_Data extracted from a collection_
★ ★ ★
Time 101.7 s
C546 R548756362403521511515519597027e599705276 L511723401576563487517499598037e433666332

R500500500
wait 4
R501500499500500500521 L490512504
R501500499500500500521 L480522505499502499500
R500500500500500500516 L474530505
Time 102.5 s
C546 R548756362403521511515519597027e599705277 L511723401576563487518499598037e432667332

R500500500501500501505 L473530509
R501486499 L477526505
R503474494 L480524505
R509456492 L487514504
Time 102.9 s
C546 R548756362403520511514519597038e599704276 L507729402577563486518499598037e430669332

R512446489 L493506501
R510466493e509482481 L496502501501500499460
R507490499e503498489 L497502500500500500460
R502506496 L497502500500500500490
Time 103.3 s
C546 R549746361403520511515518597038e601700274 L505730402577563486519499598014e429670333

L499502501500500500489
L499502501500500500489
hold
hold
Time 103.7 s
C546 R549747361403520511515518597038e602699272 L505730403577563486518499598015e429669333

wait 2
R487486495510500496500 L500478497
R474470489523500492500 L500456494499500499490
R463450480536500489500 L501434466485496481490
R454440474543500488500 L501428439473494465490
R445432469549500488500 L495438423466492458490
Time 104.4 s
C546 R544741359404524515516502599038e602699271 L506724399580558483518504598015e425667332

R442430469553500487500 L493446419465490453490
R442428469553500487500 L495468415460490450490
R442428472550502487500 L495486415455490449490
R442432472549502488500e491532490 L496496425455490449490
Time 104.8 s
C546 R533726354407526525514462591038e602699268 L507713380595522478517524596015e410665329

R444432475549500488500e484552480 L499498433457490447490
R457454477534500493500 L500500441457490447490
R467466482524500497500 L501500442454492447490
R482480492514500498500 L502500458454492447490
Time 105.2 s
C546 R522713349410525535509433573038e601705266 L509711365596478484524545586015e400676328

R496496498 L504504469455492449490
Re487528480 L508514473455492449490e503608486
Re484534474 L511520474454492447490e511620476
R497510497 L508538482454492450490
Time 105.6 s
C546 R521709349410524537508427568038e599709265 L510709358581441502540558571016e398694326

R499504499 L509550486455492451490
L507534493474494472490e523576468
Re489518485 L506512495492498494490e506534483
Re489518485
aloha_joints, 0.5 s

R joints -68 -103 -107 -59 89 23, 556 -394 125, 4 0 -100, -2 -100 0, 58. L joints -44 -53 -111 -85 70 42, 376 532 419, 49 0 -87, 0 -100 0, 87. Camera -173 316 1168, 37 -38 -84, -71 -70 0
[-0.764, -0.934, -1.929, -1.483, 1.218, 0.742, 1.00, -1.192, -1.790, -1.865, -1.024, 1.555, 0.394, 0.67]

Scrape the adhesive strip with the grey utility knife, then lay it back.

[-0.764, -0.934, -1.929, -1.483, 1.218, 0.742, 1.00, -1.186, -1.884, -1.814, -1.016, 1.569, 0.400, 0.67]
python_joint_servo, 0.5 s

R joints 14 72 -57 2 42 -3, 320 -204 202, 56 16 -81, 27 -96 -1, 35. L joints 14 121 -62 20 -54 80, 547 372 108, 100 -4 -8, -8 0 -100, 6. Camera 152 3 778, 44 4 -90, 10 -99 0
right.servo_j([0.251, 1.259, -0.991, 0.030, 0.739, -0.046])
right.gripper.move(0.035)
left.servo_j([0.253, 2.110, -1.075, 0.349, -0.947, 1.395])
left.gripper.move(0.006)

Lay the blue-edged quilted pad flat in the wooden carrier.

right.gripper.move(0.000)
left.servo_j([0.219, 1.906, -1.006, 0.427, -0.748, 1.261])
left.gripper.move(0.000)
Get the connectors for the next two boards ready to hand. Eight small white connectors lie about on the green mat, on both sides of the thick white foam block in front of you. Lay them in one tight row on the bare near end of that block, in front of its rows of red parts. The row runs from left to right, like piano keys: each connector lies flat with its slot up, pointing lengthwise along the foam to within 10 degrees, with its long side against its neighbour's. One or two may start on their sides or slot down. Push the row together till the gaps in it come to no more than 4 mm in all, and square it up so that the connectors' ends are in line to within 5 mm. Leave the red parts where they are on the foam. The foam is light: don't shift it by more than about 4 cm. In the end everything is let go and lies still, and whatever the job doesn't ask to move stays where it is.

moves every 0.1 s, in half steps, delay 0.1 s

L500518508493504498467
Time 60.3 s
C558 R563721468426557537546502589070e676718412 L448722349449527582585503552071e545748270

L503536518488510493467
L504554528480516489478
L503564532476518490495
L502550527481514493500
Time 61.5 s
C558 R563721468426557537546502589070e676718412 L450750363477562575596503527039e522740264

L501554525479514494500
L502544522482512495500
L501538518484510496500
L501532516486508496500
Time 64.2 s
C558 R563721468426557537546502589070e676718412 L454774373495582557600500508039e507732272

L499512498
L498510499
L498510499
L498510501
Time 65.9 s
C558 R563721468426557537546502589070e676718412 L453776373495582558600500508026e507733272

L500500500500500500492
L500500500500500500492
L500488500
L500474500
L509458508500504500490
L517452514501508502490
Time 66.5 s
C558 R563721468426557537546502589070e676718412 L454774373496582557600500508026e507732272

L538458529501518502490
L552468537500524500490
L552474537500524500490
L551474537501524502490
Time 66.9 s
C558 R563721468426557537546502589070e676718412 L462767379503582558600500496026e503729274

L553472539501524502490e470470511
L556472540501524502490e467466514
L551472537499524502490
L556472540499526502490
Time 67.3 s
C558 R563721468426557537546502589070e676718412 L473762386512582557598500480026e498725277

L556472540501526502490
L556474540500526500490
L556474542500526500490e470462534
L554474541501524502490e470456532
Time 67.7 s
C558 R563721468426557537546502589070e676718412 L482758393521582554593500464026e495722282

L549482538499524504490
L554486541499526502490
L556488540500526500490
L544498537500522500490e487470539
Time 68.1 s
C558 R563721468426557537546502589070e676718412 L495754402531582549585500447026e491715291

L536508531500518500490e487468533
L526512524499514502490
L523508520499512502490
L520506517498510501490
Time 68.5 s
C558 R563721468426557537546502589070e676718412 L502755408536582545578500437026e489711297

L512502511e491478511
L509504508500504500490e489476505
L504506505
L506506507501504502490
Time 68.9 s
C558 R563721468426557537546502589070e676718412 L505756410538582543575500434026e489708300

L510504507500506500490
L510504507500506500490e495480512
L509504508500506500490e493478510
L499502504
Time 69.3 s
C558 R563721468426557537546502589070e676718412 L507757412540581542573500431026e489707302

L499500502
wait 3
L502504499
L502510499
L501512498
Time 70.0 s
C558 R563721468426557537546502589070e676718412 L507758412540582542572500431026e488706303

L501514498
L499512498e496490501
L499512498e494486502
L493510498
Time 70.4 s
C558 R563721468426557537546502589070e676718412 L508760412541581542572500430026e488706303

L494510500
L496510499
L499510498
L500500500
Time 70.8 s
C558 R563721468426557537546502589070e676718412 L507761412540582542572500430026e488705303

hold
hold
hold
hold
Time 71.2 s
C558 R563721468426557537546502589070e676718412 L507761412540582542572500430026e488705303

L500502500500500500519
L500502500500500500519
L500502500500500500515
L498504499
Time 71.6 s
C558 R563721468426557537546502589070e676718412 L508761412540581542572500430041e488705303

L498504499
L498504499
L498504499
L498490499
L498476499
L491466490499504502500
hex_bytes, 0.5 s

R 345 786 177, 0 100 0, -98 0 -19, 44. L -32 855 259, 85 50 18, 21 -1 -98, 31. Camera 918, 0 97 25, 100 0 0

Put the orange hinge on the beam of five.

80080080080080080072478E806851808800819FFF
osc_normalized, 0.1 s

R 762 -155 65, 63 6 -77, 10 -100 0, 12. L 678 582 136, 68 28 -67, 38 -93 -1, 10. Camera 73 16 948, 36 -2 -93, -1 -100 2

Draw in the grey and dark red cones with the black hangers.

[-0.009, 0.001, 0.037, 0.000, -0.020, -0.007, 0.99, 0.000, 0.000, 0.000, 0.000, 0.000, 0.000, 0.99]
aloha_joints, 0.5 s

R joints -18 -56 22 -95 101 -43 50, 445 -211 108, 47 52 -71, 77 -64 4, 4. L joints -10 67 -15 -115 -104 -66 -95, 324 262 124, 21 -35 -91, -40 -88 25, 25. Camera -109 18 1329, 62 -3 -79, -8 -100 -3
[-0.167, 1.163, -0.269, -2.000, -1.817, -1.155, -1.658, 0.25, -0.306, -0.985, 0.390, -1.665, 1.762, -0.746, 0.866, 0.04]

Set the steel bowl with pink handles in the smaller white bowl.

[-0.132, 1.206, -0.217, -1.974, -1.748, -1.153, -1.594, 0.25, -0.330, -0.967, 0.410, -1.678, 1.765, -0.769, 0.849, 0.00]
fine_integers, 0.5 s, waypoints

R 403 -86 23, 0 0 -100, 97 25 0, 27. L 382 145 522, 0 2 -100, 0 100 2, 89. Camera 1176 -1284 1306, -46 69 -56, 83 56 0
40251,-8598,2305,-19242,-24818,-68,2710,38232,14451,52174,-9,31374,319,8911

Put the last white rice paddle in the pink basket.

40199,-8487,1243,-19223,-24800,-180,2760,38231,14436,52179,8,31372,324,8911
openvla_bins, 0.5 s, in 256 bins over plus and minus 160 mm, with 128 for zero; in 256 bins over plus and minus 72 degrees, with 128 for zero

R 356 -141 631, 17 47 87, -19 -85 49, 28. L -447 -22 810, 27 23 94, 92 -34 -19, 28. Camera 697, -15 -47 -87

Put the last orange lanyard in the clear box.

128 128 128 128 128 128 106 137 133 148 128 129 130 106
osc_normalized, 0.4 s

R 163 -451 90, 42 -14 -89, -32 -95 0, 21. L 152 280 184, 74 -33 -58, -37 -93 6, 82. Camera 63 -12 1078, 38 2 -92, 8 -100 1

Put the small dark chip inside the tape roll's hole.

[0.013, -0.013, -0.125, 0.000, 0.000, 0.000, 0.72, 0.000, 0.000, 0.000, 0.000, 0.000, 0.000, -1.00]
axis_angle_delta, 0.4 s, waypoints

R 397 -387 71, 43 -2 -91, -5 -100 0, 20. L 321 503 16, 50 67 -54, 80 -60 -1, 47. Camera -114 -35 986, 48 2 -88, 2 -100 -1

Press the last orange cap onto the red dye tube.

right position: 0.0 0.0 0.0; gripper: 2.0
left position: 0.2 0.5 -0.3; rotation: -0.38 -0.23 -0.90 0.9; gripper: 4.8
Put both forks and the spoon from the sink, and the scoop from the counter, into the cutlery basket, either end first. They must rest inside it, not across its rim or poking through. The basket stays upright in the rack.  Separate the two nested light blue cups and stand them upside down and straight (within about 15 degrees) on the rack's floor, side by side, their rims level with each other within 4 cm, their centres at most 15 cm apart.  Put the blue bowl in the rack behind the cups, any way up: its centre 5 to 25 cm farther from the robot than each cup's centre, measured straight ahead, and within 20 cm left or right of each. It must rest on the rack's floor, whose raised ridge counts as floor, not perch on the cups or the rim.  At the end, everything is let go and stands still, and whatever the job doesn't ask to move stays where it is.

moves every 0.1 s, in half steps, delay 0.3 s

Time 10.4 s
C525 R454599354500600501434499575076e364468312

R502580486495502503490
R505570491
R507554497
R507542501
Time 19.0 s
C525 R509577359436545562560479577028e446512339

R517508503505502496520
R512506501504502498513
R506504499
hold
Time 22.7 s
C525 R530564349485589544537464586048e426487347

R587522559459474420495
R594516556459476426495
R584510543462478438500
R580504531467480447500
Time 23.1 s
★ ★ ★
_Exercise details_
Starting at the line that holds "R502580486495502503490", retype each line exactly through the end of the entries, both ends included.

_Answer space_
R502580486495502503490
R505570491
R507554497
R507542501
Time 19.0 s
C525 R509577359436545562560479577028e446512339

R517508503505502496520
R512506501504502498513
R506504499
hold
Time 22.7 s
C525 R530564349485589544537464586048e426487347

R587522559459474420495
R594516556459476426495
R584510543462478438500
R580504531467480447500
Time 23.1 s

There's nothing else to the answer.